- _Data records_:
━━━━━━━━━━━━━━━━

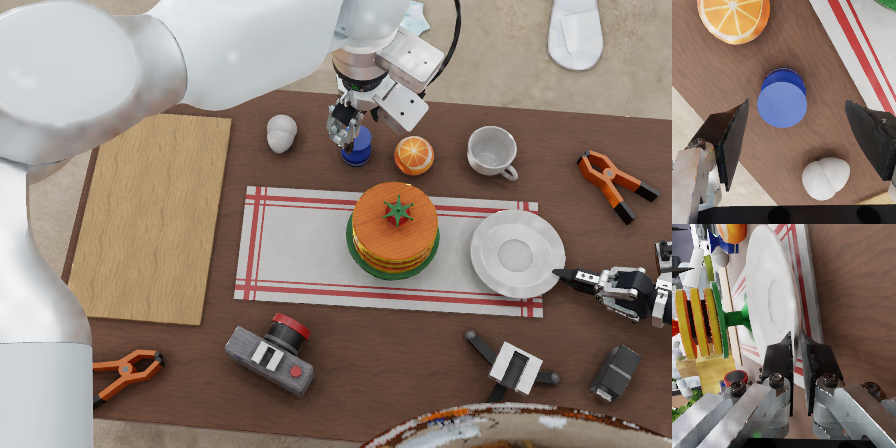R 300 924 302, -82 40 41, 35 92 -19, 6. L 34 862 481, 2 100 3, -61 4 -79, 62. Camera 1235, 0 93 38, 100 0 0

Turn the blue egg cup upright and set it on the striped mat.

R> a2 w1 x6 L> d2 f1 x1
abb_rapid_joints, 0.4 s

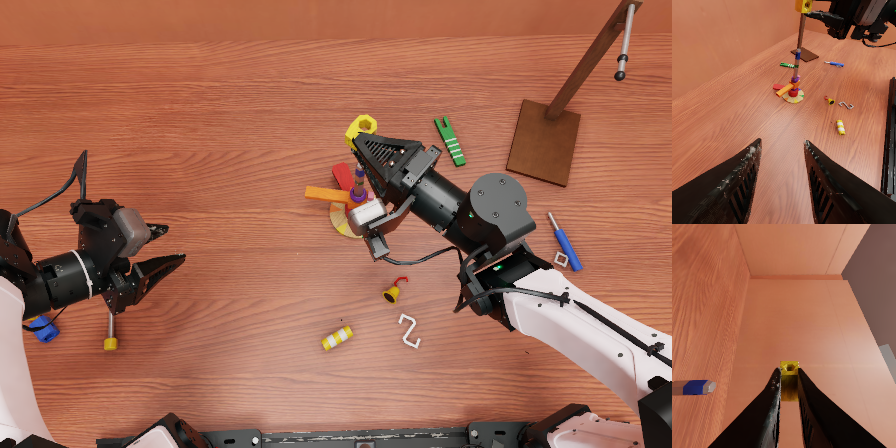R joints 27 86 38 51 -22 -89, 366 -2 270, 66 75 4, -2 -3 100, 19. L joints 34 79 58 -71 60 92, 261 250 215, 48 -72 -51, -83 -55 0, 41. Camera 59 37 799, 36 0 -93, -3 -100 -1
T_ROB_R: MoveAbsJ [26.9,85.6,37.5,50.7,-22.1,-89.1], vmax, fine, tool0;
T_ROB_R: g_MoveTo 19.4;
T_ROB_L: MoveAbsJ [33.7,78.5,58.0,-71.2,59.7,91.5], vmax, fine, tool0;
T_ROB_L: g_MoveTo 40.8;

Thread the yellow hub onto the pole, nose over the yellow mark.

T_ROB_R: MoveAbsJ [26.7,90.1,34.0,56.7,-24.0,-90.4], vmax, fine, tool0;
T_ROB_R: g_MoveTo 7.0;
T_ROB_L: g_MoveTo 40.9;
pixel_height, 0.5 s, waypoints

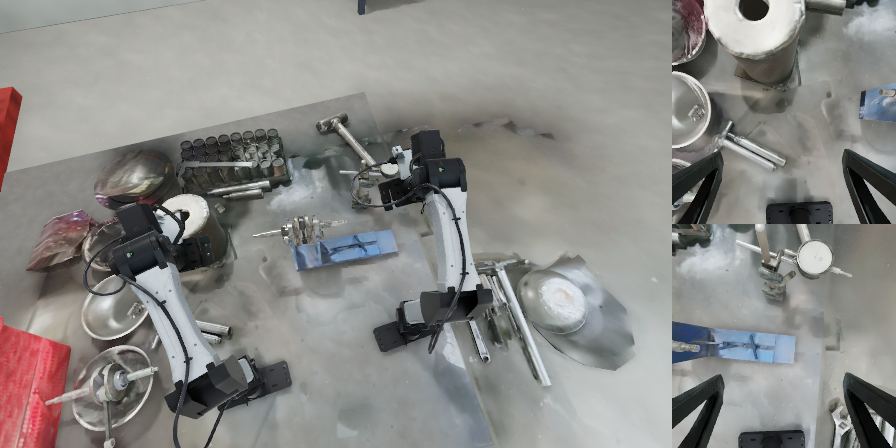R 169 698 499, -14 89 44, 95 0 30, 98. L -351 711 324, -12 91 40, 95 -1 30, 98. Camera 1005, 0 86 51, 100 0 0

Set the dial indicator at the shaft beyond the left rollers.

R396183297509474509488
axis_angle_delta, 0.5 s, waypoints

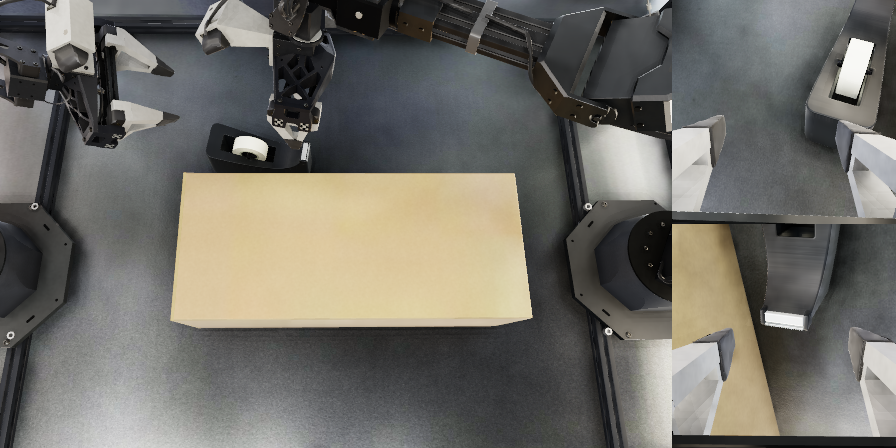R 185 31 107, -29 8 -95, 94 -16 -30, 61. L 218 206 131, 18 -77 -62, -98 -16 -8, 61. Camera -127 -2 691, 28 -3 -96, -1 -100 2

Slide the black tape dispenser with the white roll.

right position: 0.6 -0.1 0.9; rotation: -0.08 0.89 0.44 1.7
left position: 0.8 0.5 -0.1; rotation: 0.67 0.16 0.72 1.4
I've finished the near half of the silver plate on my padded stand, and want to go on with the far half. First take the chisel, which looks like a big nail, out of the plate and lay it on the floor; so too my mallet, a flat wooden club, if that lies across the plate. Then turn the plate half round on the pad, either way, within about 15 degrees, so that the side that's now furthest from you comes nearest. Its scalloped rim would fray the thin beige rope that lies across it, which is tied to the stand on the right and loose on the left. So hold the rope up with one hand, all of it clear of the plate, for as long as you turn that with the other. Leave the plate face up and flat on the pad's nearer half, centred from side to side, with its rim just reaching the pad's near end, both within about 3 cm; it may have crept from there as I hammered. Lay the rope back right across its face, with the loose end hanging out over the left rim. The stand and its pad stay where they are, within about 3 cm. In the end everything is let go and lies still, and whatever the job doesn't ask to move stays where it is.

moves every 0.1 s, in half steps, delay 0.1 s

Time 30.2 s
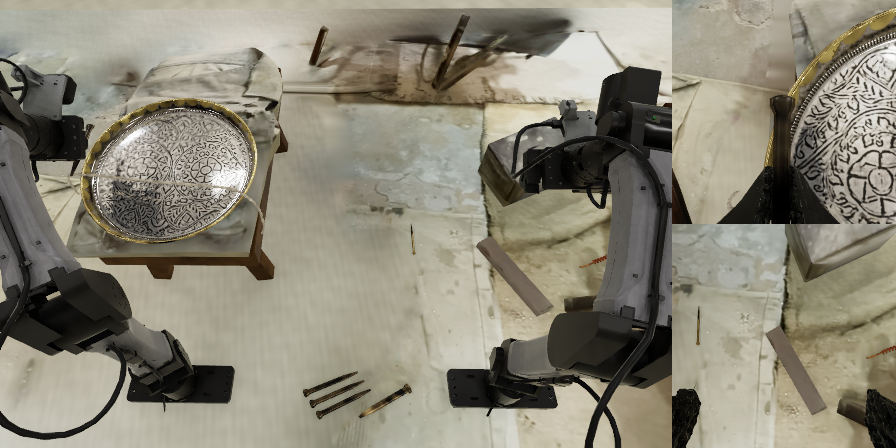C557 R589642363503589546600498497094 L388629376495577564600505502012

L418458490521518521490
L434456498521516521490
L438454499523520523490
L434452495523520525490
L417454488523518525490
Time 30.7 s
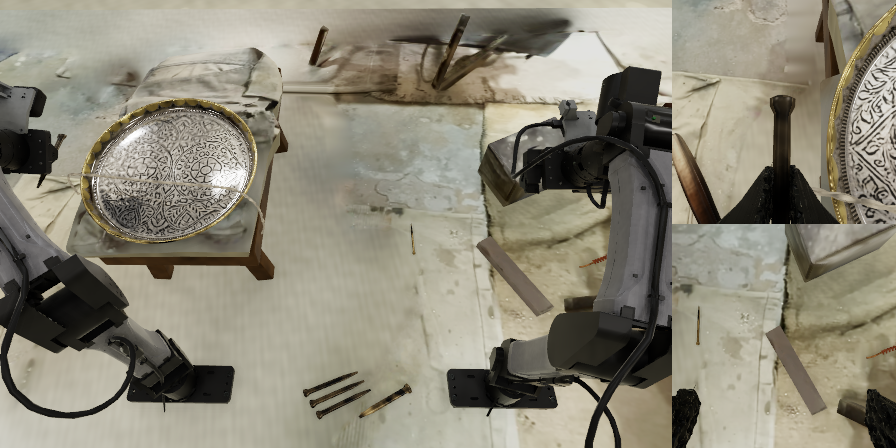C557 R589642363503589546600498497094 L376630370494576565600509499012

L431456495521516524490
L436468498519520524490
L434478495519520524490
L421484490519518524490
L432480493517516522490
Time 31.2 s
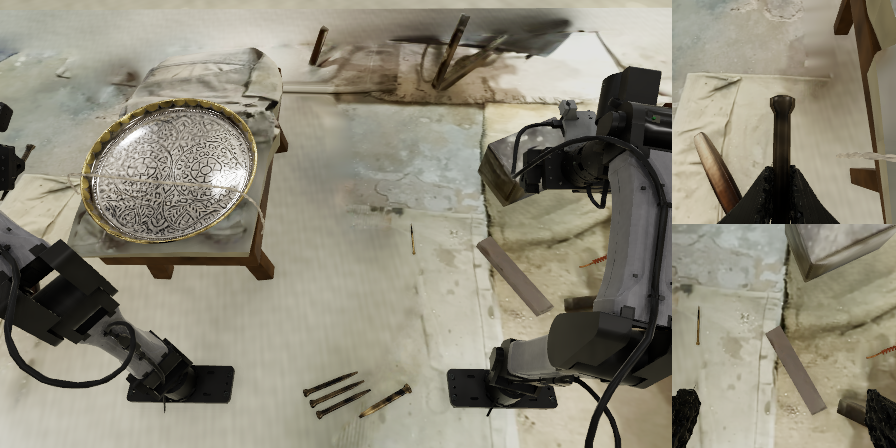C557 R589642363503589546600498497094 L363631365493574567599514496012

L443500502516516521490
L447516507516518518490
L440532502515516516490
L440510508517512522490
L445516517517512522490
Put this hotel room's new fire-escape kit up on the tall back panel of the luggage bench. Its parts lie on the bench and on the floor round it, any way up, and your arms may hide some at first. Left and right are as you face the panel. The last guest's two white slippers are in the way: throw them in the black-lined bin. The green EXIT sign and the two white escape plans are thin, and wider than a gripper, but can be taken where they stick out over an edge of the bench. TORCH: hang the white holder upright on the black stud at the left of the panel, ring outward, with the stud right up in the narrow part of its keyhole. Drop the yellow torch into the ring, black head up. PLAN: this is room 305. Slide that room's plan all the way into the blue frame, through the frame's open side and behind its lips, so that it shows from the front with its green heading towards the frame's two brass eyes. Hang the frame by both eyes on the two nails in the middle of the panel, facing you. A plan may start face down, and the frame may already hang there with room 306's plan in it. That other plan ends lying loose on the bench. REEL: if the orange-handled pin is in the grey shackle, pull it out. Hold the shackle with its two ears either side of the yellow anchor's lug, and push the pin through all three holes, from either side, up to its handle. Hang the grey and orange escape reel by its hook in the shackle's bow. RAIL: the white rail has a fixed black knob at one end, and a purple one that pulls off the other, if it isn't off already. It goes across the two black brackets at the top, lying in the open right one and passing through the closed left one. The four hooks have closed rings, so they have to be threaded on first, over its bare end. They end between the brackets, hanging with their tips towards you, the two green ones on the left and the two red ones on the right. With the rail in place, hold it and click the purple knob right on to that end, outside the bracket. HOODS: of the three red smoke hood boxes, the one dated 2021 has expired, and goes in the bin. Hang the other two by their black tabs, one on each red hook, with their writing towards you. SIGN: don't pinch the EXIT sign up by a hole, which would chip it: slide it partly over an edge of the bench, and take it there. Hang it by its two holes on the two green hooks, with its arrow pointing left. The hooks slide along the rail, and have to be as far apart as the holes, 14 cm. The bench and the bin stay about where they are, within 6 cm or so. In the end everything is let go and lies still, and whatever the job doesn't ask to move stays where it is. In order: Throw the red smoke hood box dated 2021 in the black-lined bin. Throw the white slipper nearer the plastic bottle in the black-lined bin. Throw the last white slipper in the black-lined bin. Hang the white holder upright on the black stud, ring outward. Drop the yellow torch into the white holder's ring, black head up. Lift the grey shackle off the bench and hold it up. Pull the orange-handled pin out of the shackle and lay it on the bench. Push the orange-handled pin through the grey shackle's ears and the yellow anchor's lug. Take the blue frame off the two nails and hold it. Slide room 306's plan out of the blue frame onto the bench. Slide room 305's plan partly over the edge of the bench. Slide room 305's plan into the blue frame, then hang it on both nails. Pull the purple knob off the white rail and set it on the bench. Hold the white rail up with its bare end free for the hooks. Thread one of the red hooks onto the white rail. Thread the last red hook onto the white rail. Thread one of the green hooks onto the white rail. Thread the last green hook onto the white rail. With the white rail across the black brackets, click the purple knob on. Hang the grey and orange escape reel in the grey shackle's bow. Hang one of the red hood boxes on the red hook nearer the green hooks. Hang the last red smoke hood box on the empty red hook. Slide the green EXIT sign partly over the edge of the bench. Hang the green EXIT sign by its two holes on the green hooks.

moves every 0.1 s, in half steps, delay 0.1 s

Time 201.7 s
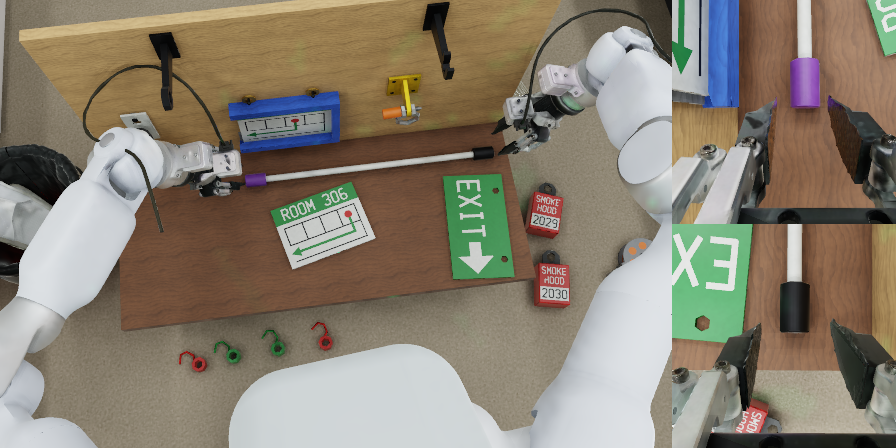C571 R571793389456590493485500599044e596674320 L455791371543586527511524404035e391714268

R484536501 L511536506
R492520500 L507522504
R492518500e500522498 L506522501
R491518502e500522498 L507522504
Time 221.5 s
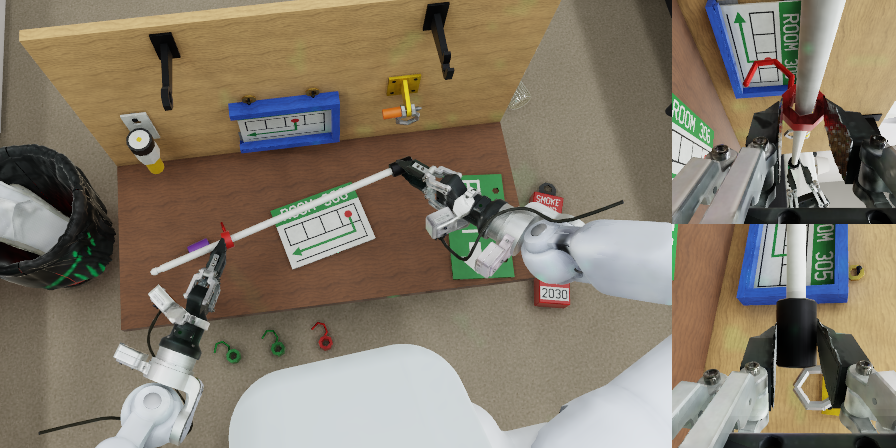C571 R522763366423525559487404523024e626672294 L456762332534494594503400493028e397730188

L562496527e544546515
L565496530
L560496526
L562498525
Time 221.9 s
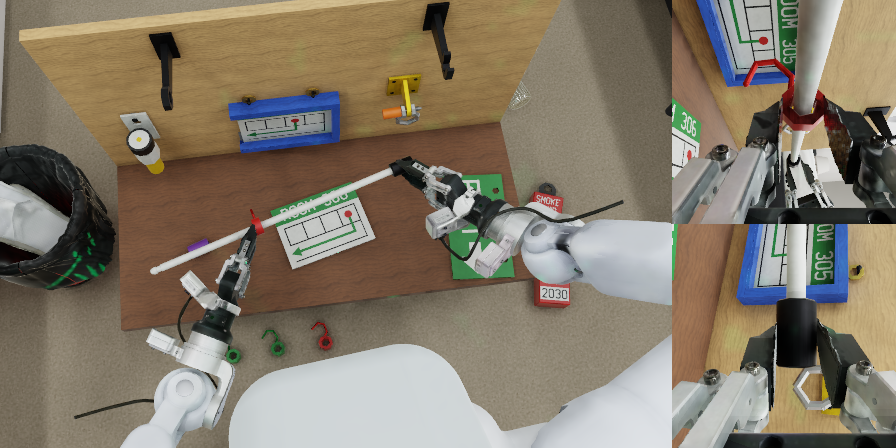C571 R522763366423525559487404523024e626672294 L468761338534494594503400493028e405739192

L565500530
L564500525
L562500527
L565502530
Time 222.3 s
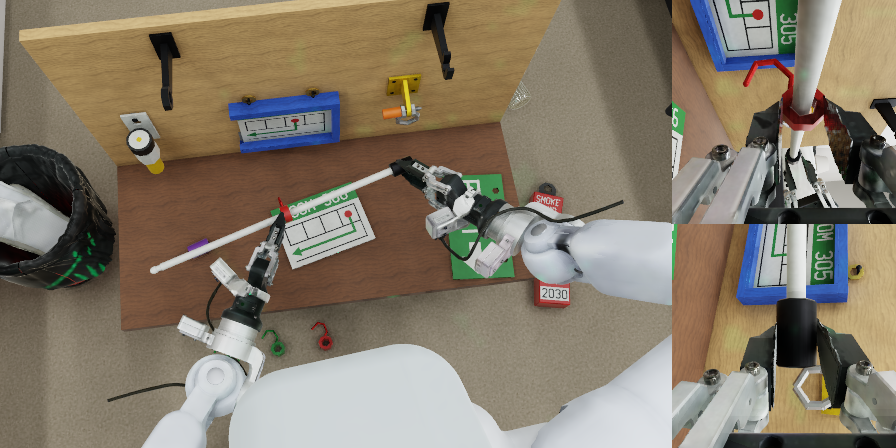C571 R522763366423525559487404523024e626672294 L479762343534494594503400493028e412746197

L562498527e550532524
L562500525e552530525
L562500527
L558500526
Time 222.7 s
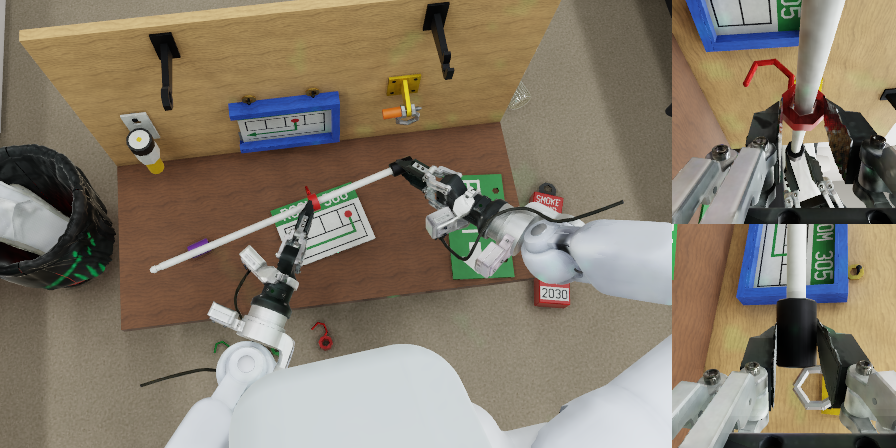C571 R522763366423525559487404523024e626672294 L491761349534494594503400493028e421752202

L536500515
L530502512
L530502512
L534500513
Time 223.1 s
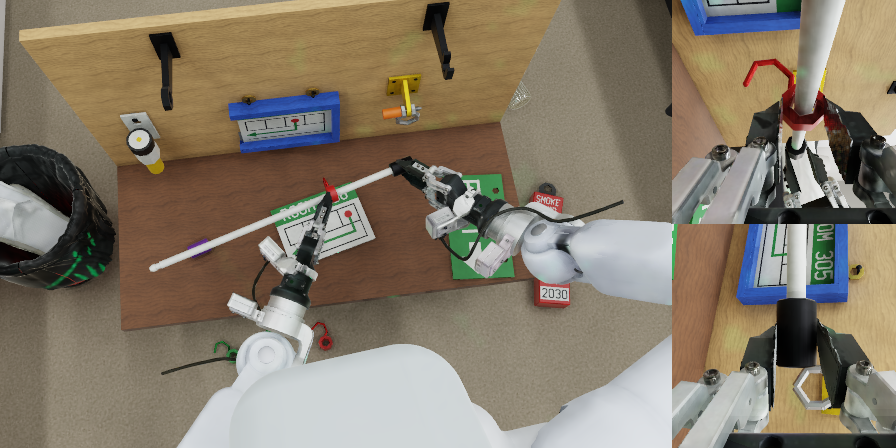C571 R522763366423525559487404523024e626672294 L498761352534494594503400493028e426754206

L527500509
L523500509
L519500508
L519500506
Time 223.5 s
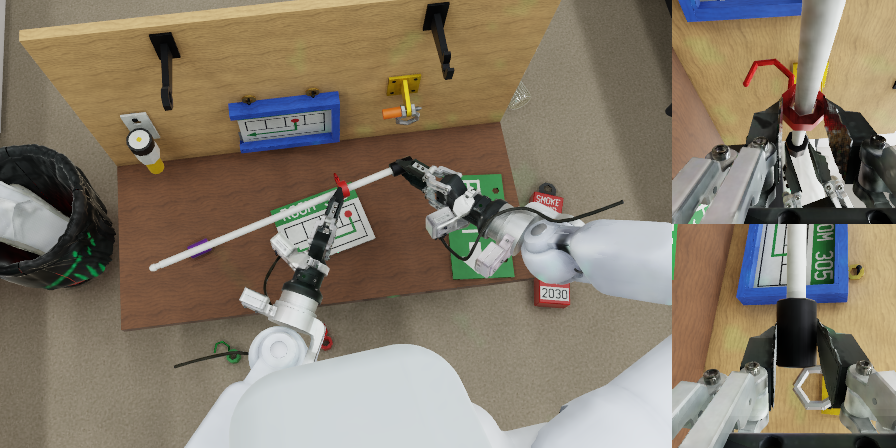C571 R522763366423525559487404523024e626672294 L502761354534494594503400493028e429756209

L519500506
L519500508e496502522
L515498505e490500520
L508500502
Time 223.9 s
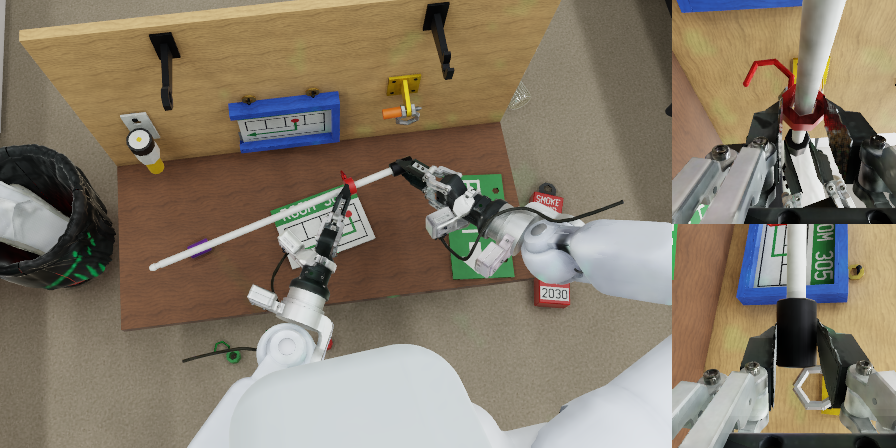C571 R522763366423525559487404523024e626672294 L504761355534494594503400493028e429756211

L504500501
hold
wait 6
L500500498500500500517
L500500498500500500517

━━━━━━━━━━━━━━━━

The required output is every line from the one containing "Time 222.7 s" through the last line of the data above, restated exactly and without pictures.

Time 222.7 s
C571 R522763366423525559487404523024e626672294 L491761349534494594503400493028e421752202

L536500515
L530502512
L530502512
L534500513
Time 223.1 s
C571 R522763366423525559487404523024e626672294 L498761352534494594503400493028e426754206

L527500509
L523500509
L519500508
L519500506
Time 223.5 s
C571 R522763366423525559487404523024e626672294 L502761354534494594503400493028e429756209

L519500506
L519500508e496502522
L515498505e490500520
L508500502
Time 223.9 s
C571 R522763366423525559487404523024e626672294 L504761355534494594503400493028e429756211

L504500501
hold
wait 6
L500500498500500500517
L500500498500500500517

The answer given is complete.